Reports from different parts of the world have indicated electrotyping as a potential tool for studying the molecular epidemiology of human rotavirus infections [24, 25]. In this study, 12 different electropherotypes (7 long E-types and 5 short E-types) were found and L5 predominated. The predominance of long pattern over short one, irrespective of the zone of the country, is in accordance with findings of other researchers and it seems to be a norm [13, 26, 27]. There were more electrophoretic patterns observed in this present study than those reported previously in Nigeria [12, 13, 27]. In addition, African rotavirus working group in 1998 reported 2 and 7 patterns from Jos and Zaria, respectively. However, in Bangladesh, 22 electrophoretic patterns were reported and 7 patterns were also reported in Kenya by the same working group [28]. The mechanisms of generating extensive genomic diversity among human rotavirus strains are due to genetic reassortment [29], as genetic rearrangement occurs either naturally or probably due to imposition of pressure by the host immune system [30].

Thirty-one (39.7%) samples were EIA positive but did not show any RNA pattern on PAGE. This could perhaps be as a result of insufficient intact RNA in the specimens for PAGE to detect, as the sensitivity limit of PAGE stained by the silver nitrate is 3.4ng of viral genomic RNA [15], or may be that the RNA might have been degenerated during storage due to constant power failure in the country.

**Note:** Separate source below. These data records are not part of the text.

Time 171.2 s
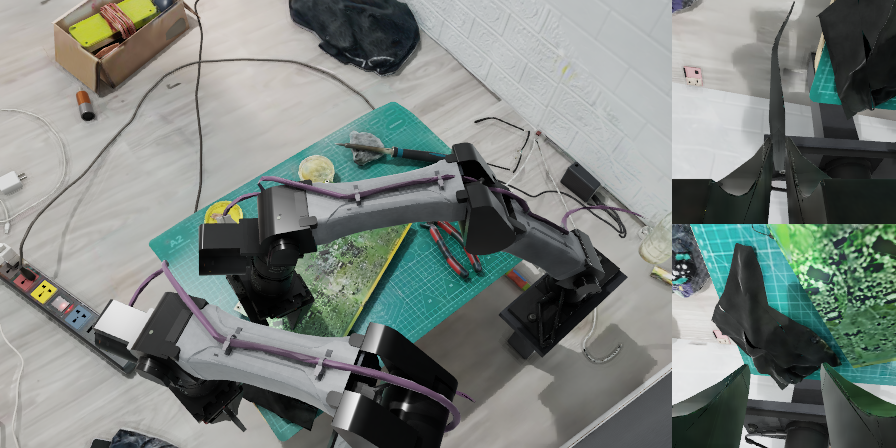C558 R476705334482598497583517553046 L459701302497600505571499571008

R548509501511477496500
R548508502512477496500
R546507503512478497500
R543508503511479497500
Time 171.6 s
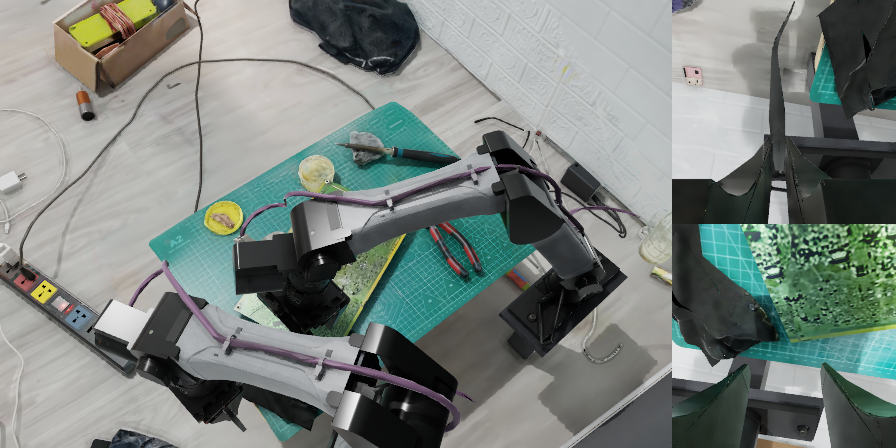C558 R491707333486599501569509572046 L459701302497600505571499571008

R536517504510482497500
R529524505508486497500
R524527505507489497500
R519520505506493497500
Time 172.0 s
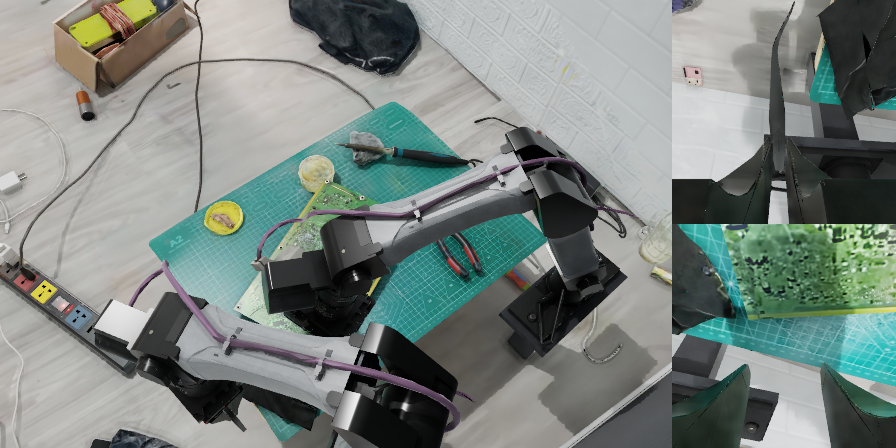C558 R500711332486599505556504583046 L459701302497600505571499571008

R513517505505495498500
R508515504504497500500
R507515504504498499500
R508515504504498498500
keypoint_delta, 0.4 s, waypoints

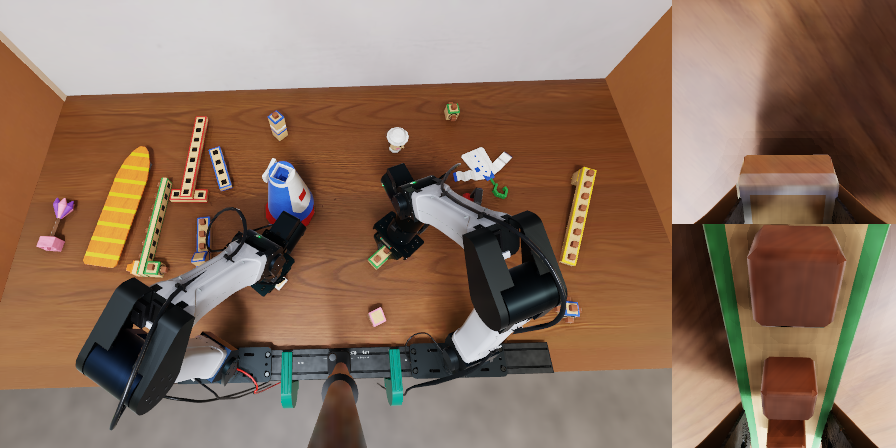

The globally common and important serotypes G1–G4 in addition to G9 serotype were detected. An unusual rotavirus strain G12 was also identified in this study. It is interesting to state that this is the first time to detect and report serotype G12 specificity in Nigeria. In addition, this is the first single study to record the highest number of different G serotypes in a single study in the country. In the past studies, Audu and colleagues reported 3 different G types (G1 and G3) in Lagos and (G3 and G4) in Ilorin [12], while five different G types (G1, G2, G3, G8, and G9) were also reported by other researchers [31]. This implies that there are diverse strains circulating in Nigeria and this also stresses the need for continuous rotavirus surveillance to better elucidate these new/unusual and emerging strains which may have implication on the available vaccines.


The authors are grateful to staff of the Department of Electron Microscopy and Histopathology, Noguchi Memorial Institute for Medical research, Legon, Ghana, for their technical support. The authors also express their appreciation to the management and staff of all the hospitals where samples were collected and all children who participated in this study. Ethical approval was obtained from Lagos State Hospital Management Board, Nigeria (ref.—SHMB/6/vol VI/912).